Он снова шагнул к письменному столу, вынул свой экземпляр вахтенного расписания – над этой бумагой они с Бушем промучились почти целую ночь. Успешное управление кораблем в условиях нехватки людей зависит главным образом от этого документа: знающих людей надо расставить в узловых точках, новичков равномерно распределить вокруг – пусть набираются опыта – но так, чтобы не чинили помех в работе. Фор-марс, грот-марс, бизань-марс, полубак и ют; обязанности каждого человека расписаны, при любом из тысячи возможных маневров, в непогоду и в вёдро, средь бела дня или в ночи он без промедления займет свой пост, в точности зная, что ему делать. Знает он и свое место у пушки под командованием дивизионного офицера.
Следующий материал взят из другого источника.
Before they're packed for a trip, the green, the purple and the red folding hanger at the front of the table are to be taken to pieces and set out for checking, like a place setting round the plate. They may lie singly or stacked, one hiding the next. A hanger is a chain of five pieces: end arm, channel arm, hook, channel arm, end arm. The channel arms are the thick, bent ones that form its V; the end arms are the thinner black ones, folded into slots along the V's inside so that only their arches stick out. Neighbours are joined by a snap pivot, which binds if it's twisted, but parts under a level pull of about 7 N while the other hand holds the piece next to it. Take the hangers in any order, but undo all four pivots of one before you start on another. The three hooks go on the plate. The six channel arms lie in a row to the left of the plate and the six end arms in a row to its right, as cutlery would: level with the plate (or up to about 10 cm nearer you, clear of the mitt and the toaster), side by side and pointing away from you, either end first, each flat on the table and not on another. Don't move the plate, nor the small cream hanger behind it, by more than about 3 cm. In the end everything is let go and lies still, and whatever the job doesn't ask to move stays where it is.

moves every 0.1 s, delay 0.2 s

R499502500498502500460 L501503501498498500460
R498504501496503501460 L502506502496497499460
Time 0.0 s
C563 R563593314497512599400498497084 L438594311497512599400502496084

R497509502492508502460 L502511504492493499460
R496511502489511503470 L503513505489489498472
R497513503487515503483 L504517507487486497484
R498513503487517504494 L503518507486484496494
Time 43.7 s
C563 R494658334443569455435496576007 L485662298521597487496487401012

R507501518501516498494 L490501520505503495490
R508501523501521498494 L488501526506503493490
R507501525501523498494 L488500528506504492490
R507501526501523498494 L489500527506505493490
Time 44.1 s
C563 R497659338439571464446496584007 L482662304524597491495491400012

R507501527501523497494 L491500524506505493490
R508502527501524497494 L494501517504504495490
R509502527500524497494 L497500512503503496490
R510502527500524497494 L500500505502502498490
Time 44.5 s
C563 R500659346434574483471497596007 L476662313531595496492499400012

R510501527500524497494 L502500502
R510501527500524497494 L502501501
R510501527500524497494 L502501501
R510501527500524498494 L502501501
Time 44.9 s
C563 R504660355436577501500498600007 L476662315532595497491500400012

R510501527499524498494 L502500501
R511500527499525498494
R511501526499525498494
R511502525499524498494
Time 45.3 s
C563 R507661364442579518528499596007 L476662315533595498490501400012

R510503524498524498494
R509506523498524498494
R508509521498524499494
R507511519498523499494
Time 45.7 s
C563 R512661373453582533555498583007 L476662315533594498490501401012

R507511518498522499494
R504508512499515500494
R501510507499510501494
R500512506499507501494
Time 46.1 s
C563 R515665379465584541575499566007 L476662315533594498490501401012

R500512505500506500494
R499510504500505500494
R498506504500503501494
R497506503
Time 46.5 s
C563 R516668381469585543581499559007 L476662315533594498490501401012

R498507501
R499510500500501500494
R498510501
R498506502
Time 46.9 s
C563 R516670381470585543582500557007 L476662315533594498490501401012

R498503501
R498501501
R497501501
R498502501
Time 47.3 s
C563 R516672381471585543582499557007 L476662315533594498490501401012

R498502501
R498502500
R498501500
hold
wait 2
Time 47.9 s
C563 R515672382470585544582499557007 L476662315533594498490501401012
Хорнблауэр еще раз пробежал глазами вахтенное расписание. Удовлетворительно – пока. То была стабильность карточного домика: на первый взгляд все устойчиво, но малейшее изменение – и он рассыпался. Потери в бою или болезни мгновенно разрушат стройную систему. Хорнблауэр зашвырнул вахтенное расписание в стол; он вспомнил, что и без болезней каждые десять дней на корабле умирает матрос – от несчастных случаев и естественных причин только, не беря в расчет неприятельские действия. К счастью, умирать будут главным образом необстрелянные новички.

Хорнблауэр навострил уши. Сверху доносились хриплые приказания, свист боцманских дудок, дружный топот матросов – втаскивали на борт баркас. Уже некоторое время он слышал странный звук, непохожий на визг шкивов в блоках. Он не сразу понял, что визжат свиньи – его и кают-компании. Их наконец-то поднимали на борт. Слышалось также овечье блеянье и петушиное «кукареку», сопровождаемое взрывами хохота. Он петуха не покупал, только кур, значит, это чей-то еще, кают-компанейский или мичманов.

Кто-то заколотил в дверь, Хорнблауэр схватил бумаги и плюхнулся на стул – не дай бог увидят, что он с волнением ожидает отплытия.

– Войдите! – рявкнул он.

В дверь просунулось перепуганное личико – то был Лонгли, племянник Джерарда, он впервые выходил в море.

– Мистер Буш говорит, только что кончили загружать припасы, сэр, – выговорил он тонким голосом.

Хорнблауэр, силясь не улыбнуться, с ледяным безразличием созерцал перепуганного мальчугана.

– Очень хорошо, – проворчал он и уткнулся в бумаги.

– Да, сэр, – после секундного колебания сказал мальчик, закрывая дверь.

– Мистер Лонгли! – взревел Хорнблауэр.

Детское лицо, еще более напуганное, снова возникло в двери.

– Заходите, юноша, – сказал Хорнблауэр сурово. – Заходите и встаньте смирно. Что вы сказали последним?

– Э… сэр… я сказал… мистер Буш…

– Ничего подобного. Что вы сказали последним?

Детское лицо сморщилось от натуги и тут же разгладилось – Лонгли понял, о чем его спрашивают.

– Я сказал «да, сэр», – произнес он фальцетом.

– А что должны были сказать?

– «Есть, сэр».

– Верно, очень хорошо.

– Есть, сэр.

Мальчик сообразителен и не теряет головы от страха. Если он научится управлять матросами, из него выйдет толковый уорент-офицер. Хорнблауэр убрал бумаги и запер ящик, еще несколько раз прошелся по каюте, выдерживая приличную паузу, и наконец поднялся на шканцы.

– Ставьте паруса, как будете готовы, мистер Буш, – сказал он.

– Полегче с горденями, эй вы… вы…

Даже Буш дошел до той кондиции, когда брань не облегчает сердце. Корабль выглядит ужасающе, палубы грязны, команда валится с ног. Хорнблауэр, сцепив руки за спиной, тщательно изображал олимпийскую невозмутимость. По приказу «Все наверх паруса ставить!» унтер-офицеры погнали по местам отупевших от усталости матросов. Сэвидж, старший мичман, возмужавший у Хорнблауэра на глазах, криками подгонял готовую команду к фалам грот-марселя. Сэвидж был бледен, глаза его налились кровью – ночной кутеж в каком-то плимутском притоне не прошел ему даром. Крича, он прикладывал руку к затылку – шум явно его терзал. Хорнблауэр улыбнулся – несколько дней в море выветрят из юноши всякие следы попойки.